1. Background and Objectives.

Synopsis: The following analysis data, code and report are based on storm database from the U.S National Oceanic and Atmospheric Administration (NOAA). Downloaded data were processed and analyzed in R. The objective is to explore and identify the most “disastrous” storms or other weather events, that cause the major health and economic damage. The findings of this analysis may facilitate the further prevention of those events.

1.1. R package used in this analysis.

library(data.table)
library(plyr)
library(ggplot2)
library(reshape2)
## 
## Attaching package: 'reshape2'
## The following objects are masked from 'package:data.table':
## 
##     dcast, melt

2. Data Processing.

2.1. downloading data and look at data.

dataUrl <- "https://d396qusza40orc.cloudfront.net/repdata%2Fdata%2FStormData.csv.bz2"
download.file(dataUrl, destfile=file.path(getwd(),"StormData.csv.bz2"),
              method = "curl")
storm <-fread(sprintf("bzcat %s", "StormData.csv.bz2"))
## 
Read 8.3% of 967216 rows
Read 33.1% of 967216 rows
Read 49.6% of 967216 rows
Read 64.1% of 967216 rows
Read 78.6% of 967216 rows
Read 87.9% of 967216 rows
Read 902297 rows and 37 (of 37) columns from 0.523 GB file in 00:00:09

2.2. subsetting the variables of interests.

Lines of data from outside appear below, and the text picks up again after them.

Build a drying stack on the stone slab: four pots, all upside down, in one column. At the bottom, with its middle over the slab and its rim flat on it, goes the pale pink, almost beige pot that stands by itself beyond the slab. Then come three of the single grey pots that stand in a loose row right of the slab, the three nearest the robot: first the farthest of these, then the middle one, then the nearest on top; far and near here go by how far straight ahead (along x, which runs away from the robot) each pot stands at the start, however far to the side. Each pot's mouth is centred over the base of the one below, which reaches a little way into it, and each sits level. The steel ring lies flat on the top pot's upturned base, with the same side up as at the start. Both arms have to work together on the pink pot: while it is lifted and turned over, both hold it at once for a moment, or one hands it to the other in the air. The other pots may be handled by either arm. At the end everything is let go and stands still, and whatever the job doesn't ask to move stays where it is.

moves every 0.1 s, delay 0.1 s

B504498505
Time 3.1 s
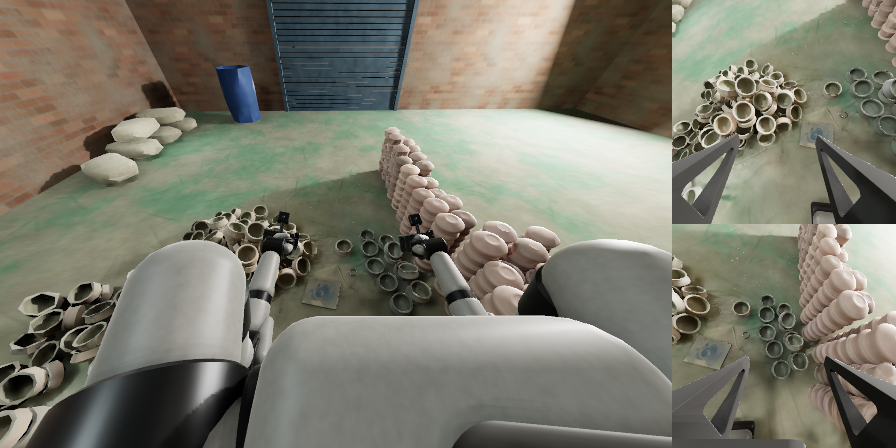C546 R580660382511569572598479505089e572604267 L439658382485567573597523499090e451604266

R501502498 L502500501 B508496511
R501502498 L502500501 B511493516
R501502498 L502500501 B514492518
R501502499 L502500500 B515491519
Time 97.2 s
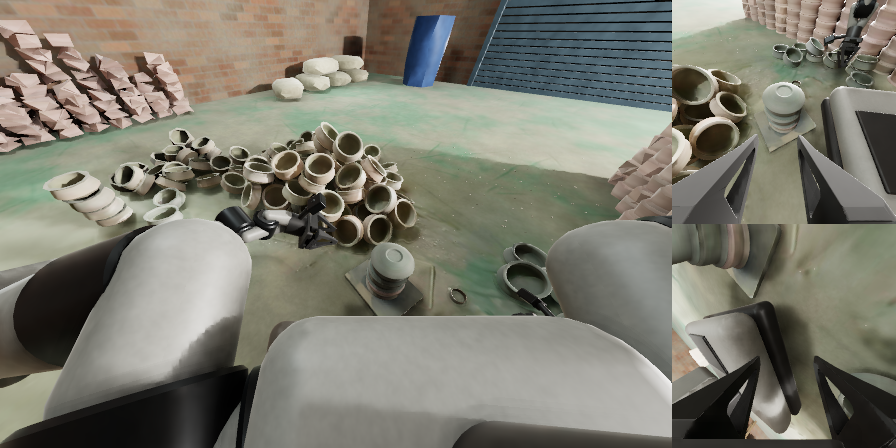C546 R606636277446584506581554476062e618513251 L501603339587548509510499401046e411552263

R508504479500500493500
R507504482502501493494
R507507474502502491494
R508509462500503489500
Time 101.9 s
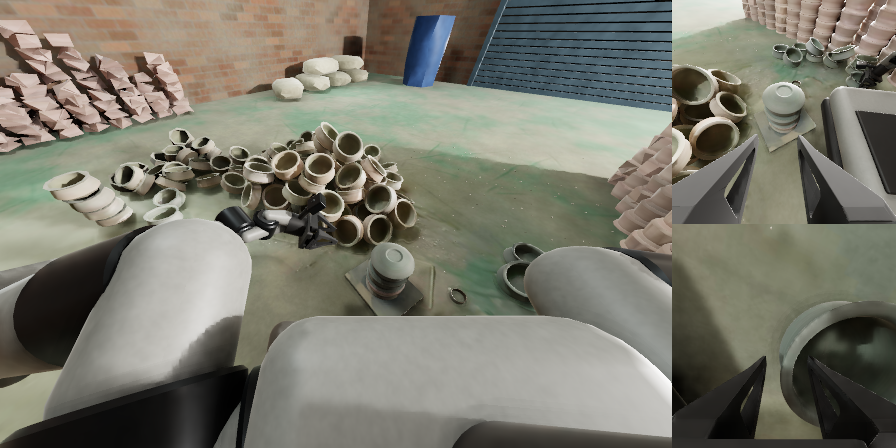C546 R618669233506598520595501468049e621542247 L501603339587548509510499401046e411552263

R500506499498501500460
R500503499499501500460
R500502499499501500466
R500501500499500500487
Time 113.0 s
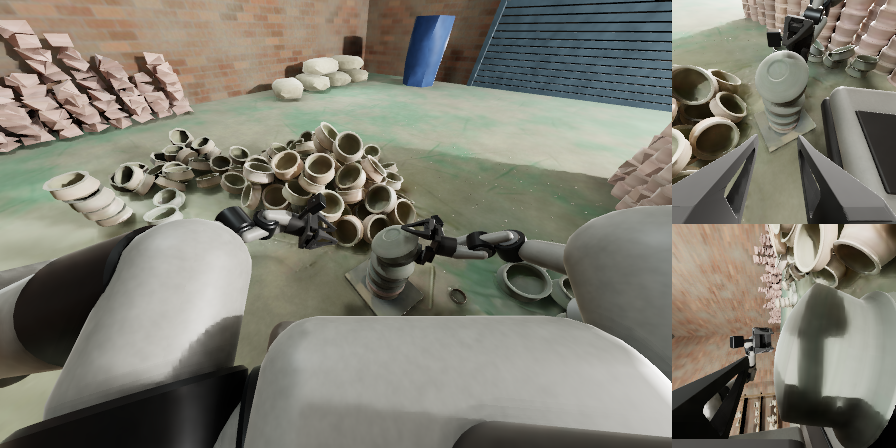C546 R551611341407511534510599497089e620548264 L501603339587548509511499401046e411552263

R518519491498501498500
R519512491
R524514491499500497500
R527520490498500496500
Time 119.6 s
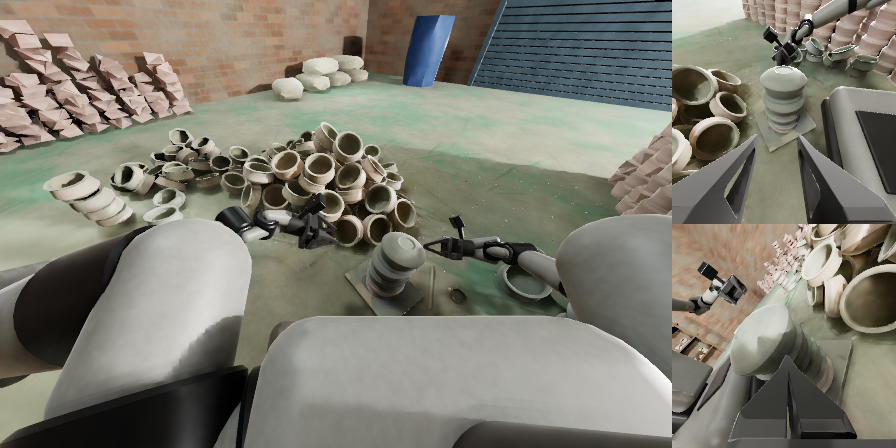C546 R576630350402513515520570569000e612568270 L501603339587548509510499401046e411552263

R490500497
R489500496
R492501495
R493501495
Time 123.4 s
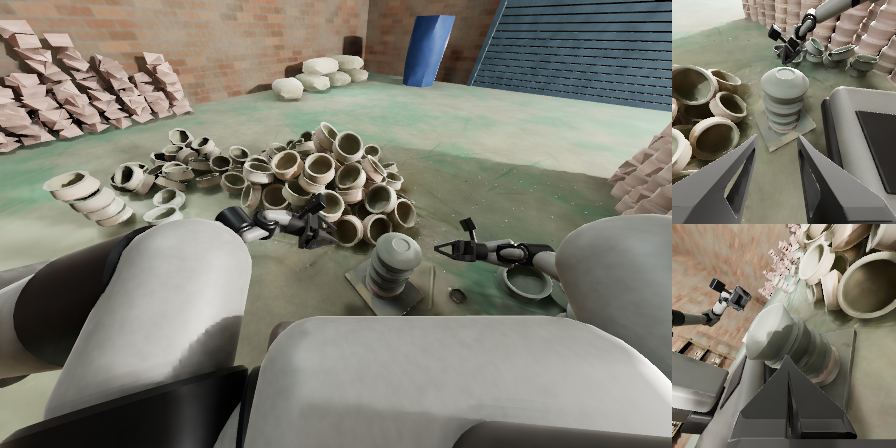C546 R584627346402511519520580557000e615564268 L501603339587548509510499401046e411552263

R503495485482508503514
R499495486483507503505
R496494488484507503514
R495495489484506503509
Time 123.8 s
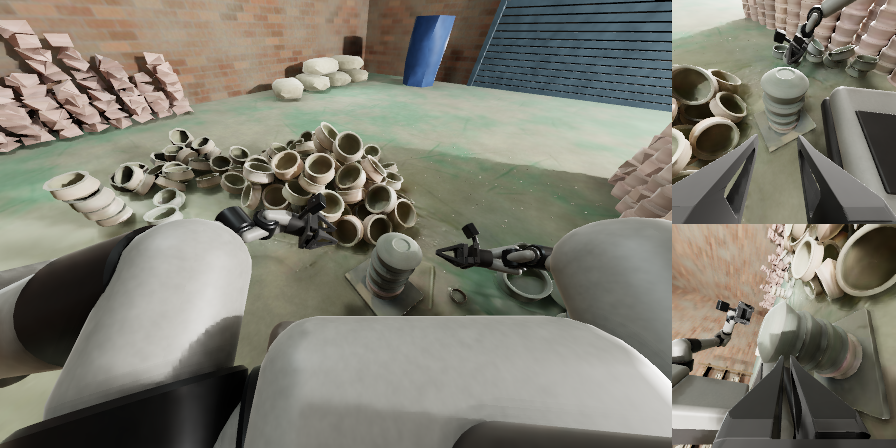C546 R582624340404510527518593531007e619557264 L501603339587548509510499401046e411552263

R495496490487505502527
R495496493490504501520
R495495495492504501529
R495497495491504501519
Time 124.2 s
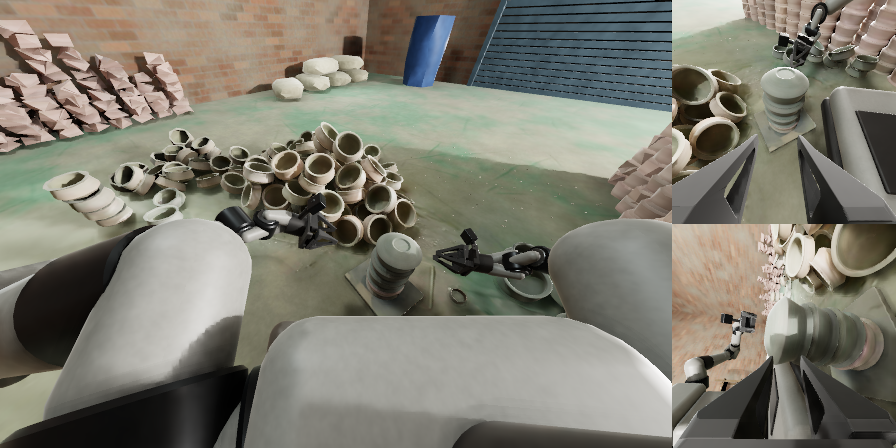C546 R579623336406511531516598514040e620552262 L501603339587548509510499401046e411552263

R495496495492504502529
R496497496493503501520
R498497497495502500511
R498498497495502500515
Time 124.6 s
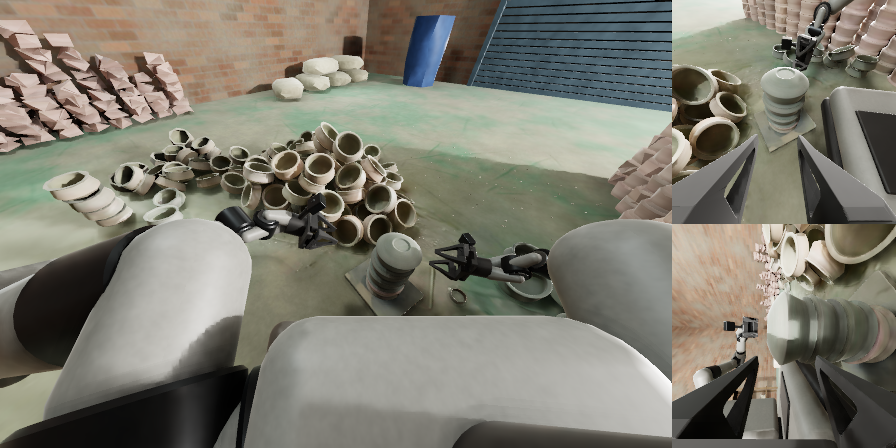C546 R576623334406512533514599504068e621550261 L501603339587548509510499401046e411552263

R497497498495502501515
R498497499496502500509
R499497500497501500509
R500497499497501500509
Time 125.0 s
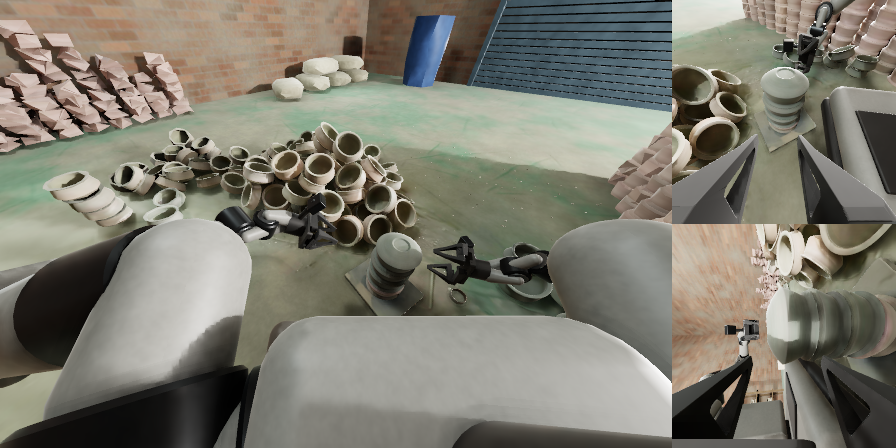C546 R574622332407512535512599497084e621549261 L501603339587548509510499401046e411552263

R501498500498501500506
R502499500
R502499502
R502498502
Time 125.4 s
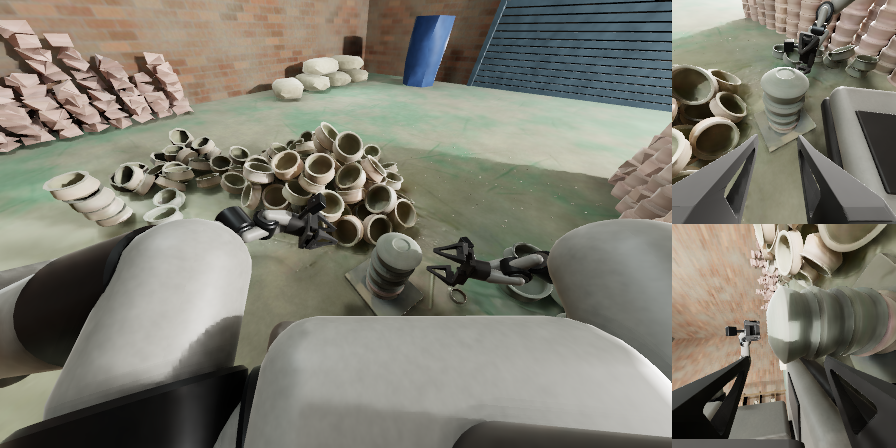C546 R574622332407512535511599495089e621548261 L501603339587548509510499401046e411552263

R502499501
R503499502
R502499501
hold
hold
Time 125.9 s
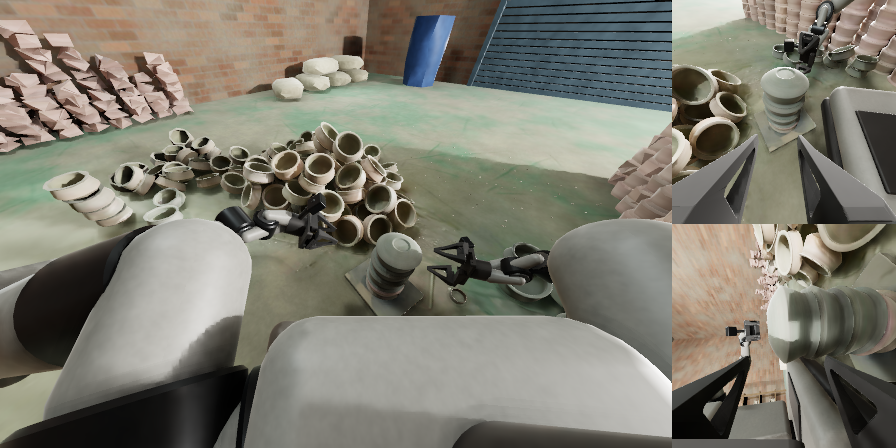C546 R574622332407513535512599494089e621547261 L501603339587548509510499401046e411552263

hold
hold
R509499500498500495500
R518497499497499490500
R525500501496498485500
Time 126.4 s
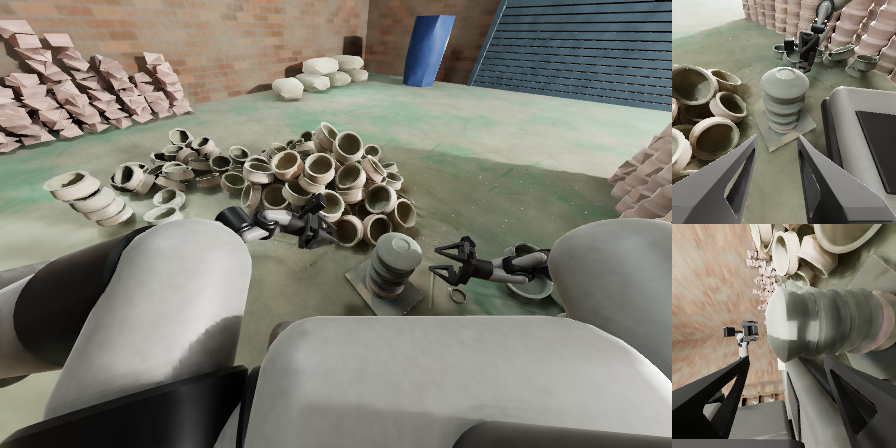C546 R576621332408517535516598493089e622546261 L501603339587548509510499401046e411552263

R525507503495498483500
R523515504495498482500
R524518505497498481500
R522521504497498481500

storm <- storm[,c("EVTYPE", "FATALITIES", 
                    "INJURIES", "PROPDMG","PROPDMGEXP","CROPDMG","CROPDMGEXP")]
storm$EVTYPE<-tolower(trimws(storm$EVTYPE))
# look at the original events. 
event.table <- as.data.frame(table(storm$EVTYPE))
event.table <- event.table[order(-event.table$Freq),]
event.table$percent <- event.table$Freq/sum(event.table$Freq)
event.table$cum <- cumsum(event.table$percent)
plot(event.table$cum)+abline(h = 0.98, col = "red", lty = 3)

## numeric(0)

Even though there are nearly thousands of events types, but: 1) the top 10 events contributes more than 90% of total events, 2) we can tidy the original events.

2.3. event type cleaning.

2.3.1 download the standard event type.

events.csv is an mannully cleaned events data, the original events are downloaded from in Jun 8, 2017: https://d396qusza40orc.cloudfront.net/repdata%2Fpeer2_doc%2Fpd01016005curr.pdf

you can also download the tidy event file from my github repository: https://github.com/Rui-Lian/reproducible-research-project-2/blob/master/events.csv

# read "official" events data

events48 <- read.csv(file.path(getwd(),"events.csv"),
                     header = FALSE, sep = ",")

# paste the events by row
events48 <- apply(events48,1,paste,collapse=" ")
# remove the white spaces
events48 <- trimws(events48)
#lower case the events
events48 <- tolower(events48)
events48
##  [1] "astronomical low tide"    "avalanche"               
##  [3] "blizzard"                 "coastal flood"           
##  [5] "cold wind chill"          "debris flow"             
##  [7] "dense fog"                "dense smoke"             
##  [9] "drought"                  "dust devil"              
## [11] "dust storm"               "excessive heat"          
## [13] "extreme cold wind chill"  "flash flood"             
## [15] "flood"                    "frost freeze"            
## [17] "funnel cloud"             "freezing fog"            
## [19] "hail"                     "heat"                    
## [21] "heavy rain"               "heavy snow"              
## [23] "high surf"                "high wind"               
## [25] "hurricane typhoon"        "ice storm"               
## [27] "lake-effect snow"         "lakeshore flood"         
## [29] "lightning"                "marine hail"             
## [31] "marine high wind"         "marine strong wind"      
## [33] "marine thunderstorm wind" "rip current"             
## [35] "seiche"                   "sleet"                   
## [37] "storm surge tide"         "strong wind"             
## [39] "thunderstorm wind"        "tornado"                 
## [41] "tropical depression"      "tropical storm"          
## [43] "tsunami"                  "volcanic ash"            
## [45] "waterspout"               "wildfire"                
## [47] "winter storm"             "winter weather"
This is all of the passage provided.